Ярким примером идеологической непримиримости было поразившее всех высказывание известного лингвиста Игоря Мельчука на устроенном в его честь ужине в Лос-Анджелесе у тех же Бирнбаумов. Это было вскоре после того, как Мельчук эмигрировал в 1976 году (отчасти результат его письма в «Нью-Йорк таймс» в защиту Сахарова). «Чтобы уничтожить ненавистную советскую власть, – заявил Игорь, – нужно сбросить на Москву атомную бомбу». «А люди, Ваши родственники, друзья? Разве так можно? А мораль»? Он ответил в той же непримиримой манере: «Людей, к сожалению, придется принести в жертву». Конечно, это было сказано сгоряча – но, аргументируя свою позицию, Мельчук не проявил ни тонкости мысли, ни сомнений в своей абсолютной правоте (хотя он был человек большого ума, но и твердых принципов, не говоря об обаянии). В структурном отношении его слова напоминали советские высказывания, вроде знаменитого хрущевского «Мы вас похороним», а в целом – авторитарный дискурс. Как в 1980-е годы объяснял Владимир Лефевр, поведение эмигрантов третьей волны, к которой принадлежал и он сам, соответствовало бескомпромиссности советского мышления, отличавшей его от западного, и отсутствием необходимых для разрешения конфликтов дискурсивных алгоритмов компромисса. (Лефевр был психологом, пользовавшимся в своей научной практике математическим структуралистским анализом.)
Владимир был другим. Если с властями он проявлял бескомпромиссность, то в случае несогласия с «неофициальным» собеседником, в частном разговоре легко обращался к тому, что их объединяло; в этом смысле он был западный человек.

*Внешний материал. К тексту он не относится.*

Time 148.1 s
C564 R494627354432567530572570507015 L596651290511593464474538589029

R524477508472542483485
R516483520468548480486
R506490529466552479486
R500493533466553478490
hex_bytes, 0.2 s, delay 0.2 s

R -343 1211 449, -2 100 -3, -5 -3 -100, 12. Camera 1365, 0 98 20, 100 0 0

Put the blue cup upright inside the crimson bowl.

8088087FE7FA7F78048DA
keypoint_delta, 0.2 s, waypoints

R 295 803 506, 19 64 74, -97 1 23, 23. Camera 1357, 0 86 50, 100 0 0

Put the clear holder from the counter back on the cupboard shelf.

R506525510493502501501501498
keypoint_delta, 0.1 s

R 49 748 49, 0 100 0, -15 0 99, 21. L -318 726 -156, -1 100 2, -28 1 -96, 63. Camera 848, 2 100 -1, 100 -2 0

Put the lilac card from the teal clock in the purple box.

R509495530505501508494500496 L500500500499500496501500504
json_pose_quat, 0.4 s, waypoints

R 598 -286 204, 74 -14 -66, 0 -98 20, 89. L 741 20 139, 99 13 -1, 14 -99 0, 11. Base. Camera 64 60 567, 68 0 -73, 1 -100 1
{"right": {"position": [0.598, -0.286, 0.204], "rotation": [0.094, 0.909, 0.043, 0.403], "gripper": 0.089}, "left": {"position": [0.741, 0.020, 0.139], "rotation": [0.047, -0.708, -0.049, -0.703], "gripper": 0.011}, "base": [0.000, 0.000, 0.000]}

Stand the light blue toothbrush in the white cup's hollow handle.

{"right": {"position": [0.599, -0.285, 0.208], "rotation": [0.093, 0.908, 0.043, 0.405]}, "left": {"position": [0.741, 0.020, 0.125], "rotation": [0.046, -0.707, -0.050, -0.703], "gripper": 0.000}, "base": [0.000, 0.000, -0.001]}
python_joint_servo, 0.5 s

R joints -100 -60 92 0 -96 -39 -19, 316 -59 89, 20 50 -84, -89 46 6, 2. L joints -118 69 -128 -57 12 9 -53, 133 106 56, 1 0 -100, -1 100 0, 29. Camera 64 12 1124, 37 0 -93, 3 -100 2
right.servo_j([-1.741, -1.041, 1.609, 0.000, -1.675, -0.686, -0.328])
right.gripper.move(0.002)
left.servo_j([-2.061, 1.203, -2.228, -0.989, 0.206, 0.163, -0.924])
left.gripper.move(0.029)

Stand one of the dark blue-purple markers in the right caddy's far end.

Как и американские либералы, он очень критически относился к позиции американских властей во Вьетнамской войне и защищал народные освободительные войны в третьем мире как борьбу слабых против сильных. Правда, это вполне соответствовало его политическому воспитанию в титовской Югославии, а диссидентствующие россияне аналогичное воспитание отвергали.
* * *Воспитанием Владимира определялась и его югославская (не сербская) идентичность, и, соответственно, неприязнь к националистическим тенденциям, проявившимся на его родине вскоре после того, как он уехал. Отсутствие этих тенденций – во всяком случае, на социальной поверхности – в Югославии 1960-х годов было для меня неожиданностью, ведь во Вторую мировую войну, то есть не так давно, усташи (хорваты) и четники (сербы) учиняли страшные зверства по отношению друг к другу, в особенности первые. Вспоминается история военного преступника Андрия Артуковича, министра внутренних дел нацистской Хорватии, сумевшего в конце войны ускользнуть от союзников. Легенда гласила, что он носил в кармане засушенные глазные яблоки сербов. Владимир, одно время преподававший в университете сербскохорватский, учил этому языку внука Артуковича. Его дед жил в Лос-Анджелесе до 1986 года – только тогда он был выдан Югославии: старым больным маразматиком. Югославия из года в год требовала его выдачи, но антикоммунистические настроения в Америке, а также легалистский дискурс (в отношении законов) ей препятствовали.